Difference in values of the variable = 0 - (-2) = 2
Average rate of change = Net change / Difference in values of the variable
= 16 / 2
= 8
Therefore, the average rate of change between the given values of the variable is 8.
To find the net change between the given values of the variable, we need to subtract the function values at the two values of z.

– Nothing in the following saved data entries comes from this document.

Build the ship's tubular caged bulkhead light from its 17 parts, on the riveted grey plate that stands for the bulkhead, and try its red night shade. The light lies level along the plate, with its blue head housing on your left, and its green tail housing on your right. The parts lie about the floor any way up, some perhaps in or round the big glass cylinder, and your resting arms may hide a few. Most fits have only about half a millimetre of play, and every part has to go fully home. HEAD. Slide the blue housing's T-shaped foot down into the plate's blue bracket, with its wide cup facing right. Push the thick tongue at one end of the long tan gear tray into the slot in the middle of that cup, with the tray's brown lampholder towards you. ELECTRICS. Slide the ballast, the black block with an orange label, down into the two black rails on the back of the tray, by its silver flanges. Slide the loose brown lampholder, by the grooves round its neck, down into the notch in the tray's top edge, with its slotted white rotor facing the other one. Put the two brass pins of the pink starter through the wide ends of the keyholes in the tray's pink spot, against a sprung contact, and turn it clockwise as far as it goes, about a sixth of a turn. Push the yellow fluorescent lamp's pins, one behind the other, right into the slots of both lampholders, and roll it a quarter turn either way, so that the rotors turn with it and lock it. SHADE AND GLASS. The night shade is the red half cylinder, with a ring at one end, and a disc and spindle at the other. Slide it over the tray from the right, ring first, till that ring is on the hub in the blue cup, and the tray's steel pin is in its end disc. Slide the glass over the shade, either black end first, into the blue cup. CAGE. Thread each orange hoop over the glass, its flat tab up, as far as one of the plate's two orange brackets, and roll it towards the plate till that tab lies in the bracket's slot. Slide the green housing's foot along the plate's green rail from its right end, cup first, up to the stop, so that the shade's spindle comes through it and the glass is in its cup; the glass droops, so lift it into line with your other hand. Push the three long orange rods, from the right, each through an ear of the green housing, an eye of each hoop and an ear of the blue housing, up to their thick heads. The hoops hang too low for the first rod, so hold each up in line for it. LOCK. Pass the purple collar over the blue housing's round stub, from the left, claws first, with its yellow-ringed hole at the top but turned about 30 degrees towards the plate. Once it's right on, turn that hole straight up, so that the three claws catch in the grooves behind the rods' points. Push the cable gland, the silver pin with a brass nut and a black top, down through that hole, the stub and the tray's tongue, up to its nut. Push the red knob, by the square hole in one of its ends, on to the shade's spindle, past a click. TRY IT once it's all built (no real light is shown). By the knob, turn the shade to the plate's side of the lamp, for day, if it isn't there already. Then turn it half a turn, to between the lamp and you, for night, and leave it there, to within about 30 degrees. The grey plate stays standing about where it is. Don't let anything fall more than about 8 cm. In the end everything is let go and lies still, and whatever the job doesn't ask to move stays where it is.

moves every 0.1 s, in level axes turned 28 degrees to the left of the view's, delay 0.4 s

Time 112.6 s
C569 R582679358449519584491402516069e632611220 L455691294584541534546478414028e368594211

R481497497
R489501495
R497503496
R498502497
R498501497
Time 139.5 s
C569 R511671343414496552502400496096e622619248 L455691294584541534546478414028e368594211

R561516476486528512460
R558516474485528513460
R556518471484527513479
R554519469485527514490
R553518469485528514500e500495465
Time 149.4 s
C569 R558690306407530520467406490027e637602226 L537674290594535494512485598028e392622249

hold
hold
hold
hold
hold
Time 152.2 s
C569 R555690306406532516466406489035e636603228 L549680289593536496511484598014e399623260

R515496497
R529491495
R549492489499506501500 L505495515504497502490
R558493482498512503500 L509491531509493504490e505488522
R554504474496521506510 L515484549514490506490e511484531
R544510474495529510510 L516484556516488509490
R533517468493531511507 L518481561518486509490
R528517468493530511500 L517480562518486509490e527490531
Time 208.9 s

(a) The net change is given by:
Net Change = f(z2) - f(z1)
Given that z1 = -2 and z2 = 0, we can substitute these values into the function:
f(z1) = 3 - 4z1^2
f(z2) = 3 - 4z2^2
Substituting the values, we get:
f(z1) = 3 - 4(-2)^2 = 3 - 4(4) = 3 - 16 = -13
f(z2) = 3 - 4(0)^2 = 3 - 4(0) = 3 - 0 = 3
Net Change = f(z2) - f(z1) = 3 - (-13) = 3 + 13 = 16
Therefore, the net change between the given values of the variable is 16.
(b) The average rate of change between the given values of the variable is given by:
Average Rate of Change = Net Change / Change in the variable
In this case, the change in the variable is the difference between the two values of z:
Change in the variable = z2 - z1 = 0 - (-2) = 2
Substituting the values, we get:
Average Rate of Change = Net Change / Change in the variable = 16 / 2 = 8
Therefore, the average rate of change between the given values of the variable is 8.